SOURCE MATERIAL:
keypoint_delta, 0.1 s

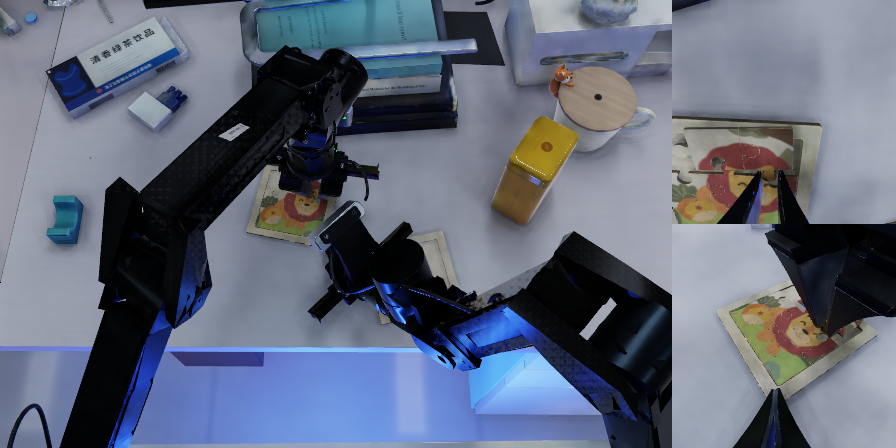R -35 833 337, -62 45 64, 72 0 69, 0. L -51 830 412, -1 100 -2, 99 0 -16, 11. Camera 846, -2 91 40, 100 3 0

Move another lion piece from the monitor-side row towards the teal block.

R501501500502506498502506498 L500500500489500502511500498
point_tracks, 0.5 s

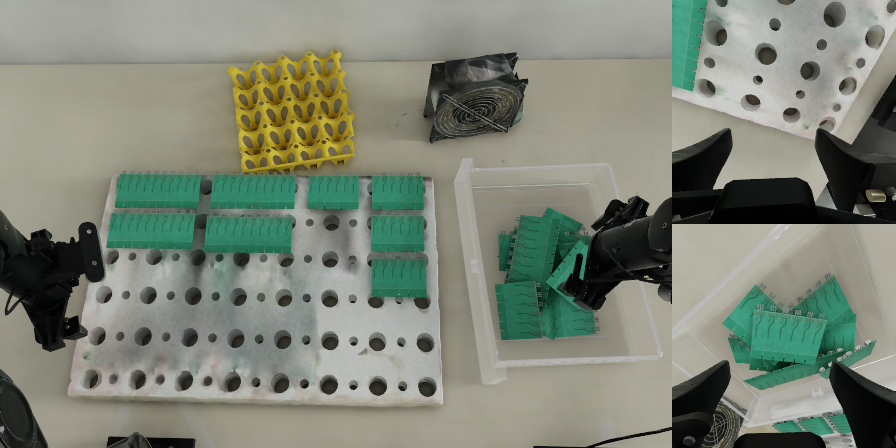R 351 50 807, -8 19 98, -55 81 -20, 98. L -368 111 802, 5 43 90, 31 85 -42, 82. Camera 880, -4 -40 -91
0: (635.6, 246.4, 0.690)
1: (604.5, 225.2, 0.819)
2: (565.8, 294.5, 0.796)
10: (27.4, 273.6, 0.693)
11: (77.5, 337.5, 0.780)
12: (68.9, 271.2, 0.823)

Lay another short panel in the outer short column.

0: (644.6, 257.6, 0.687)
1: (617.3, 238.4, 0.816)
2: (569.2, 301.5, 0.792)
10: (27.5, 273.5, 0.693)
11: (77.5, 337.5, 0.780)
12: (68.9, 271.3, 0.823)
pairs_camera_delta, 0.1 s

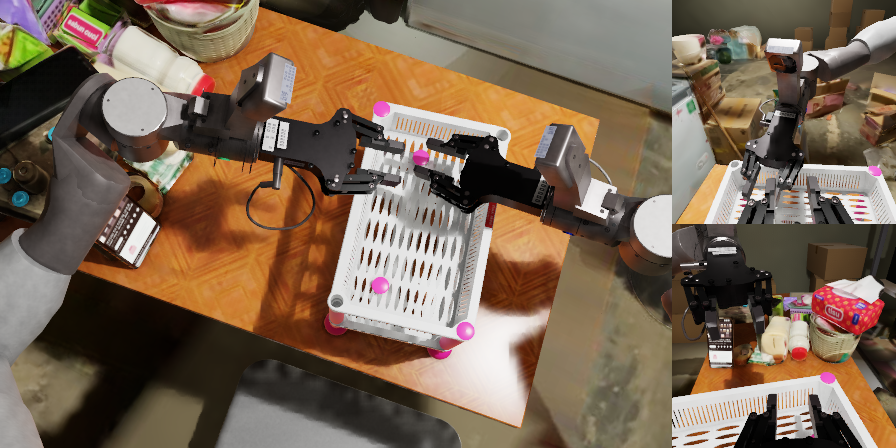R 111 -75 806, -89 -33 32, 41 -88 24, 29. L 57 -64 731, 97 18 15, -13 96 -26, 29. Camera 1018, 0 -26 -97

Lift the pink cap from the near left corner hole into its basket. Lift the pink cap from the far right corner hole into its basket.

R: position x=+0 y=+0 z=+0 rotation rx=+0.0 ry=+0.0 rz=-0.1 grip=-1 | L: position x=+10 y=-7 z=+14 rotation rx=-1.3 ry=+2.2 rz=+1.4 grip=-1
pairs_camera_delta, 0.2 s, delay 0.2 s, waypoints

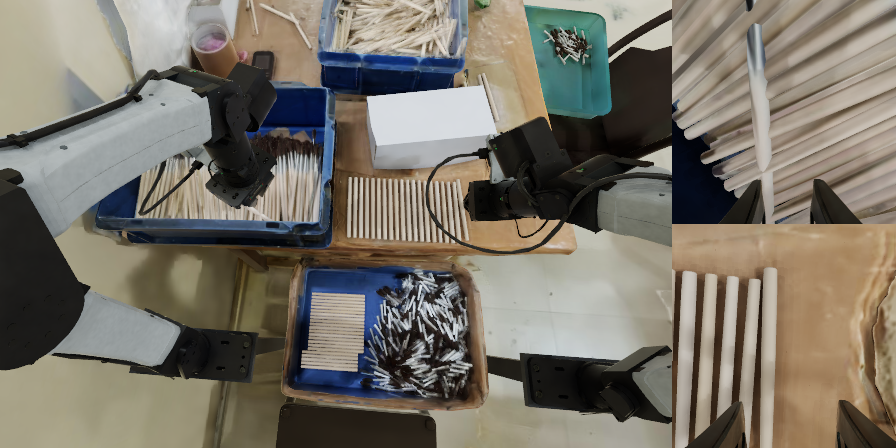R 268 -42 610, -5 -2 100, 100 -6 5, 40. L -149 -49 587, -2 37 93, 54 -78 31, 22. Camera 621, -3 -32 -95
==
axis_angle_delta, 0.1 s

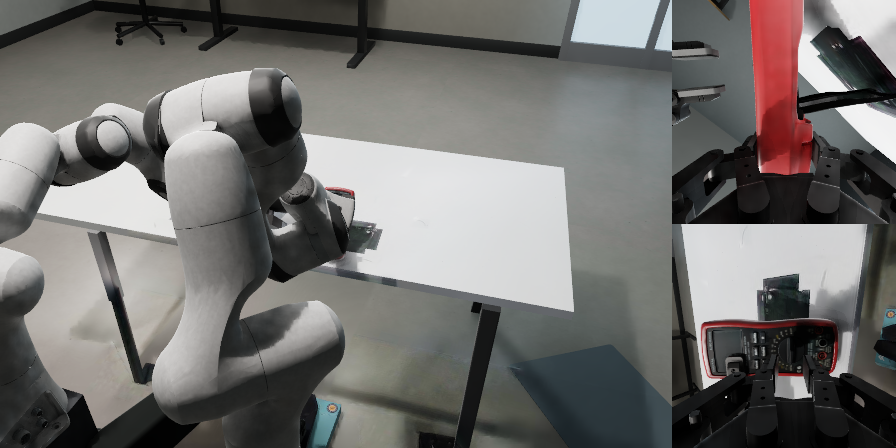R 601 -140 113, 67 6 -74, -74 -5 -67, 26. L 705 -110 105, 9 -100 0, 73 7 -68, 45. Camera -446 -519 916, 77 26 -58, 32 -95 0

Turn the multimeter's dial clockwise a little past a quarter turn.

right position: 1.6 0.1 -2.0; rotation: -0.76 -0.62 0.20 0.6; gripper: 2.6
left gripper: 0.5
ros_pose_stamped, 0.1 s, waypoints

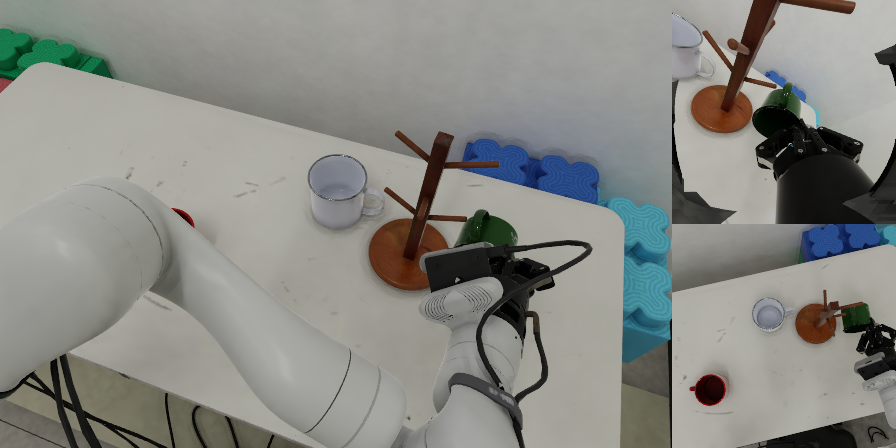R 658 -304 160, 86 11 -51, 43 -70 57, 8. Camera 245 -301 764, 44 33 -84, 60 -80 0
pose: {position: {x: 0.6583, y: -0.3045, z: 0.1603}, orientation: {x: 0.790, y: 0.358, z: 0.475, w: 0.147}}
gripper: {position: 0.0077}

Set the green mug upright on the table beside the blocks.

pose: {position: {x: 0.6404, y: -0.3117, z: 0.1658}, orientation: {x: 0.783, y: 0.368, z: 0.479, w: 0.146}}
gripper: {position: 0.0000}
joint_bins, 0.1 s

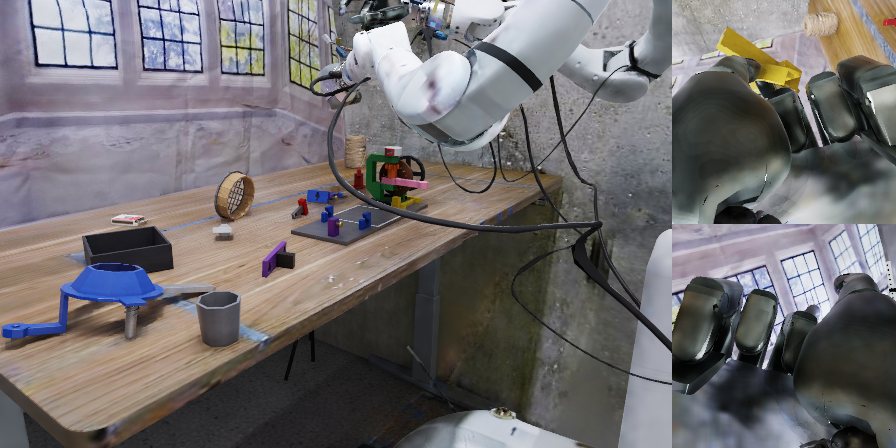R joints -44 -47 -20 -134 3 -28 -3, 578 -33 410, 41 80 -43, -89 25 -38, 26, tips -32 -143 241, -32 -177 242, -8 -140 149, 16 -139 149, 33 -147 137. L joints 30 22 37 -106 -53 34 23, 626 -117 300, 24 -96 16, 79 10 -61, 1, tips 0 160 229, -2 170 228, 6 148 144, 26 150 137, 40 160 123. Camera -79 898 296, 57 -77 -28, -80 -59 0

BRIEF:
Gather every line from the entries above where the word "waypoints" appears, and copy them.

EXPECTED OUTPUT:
pairs_camera_delta, 0.2 s, delay 0.2 s, waypoints
ros_pose_stamped, 0.1 s, waypoints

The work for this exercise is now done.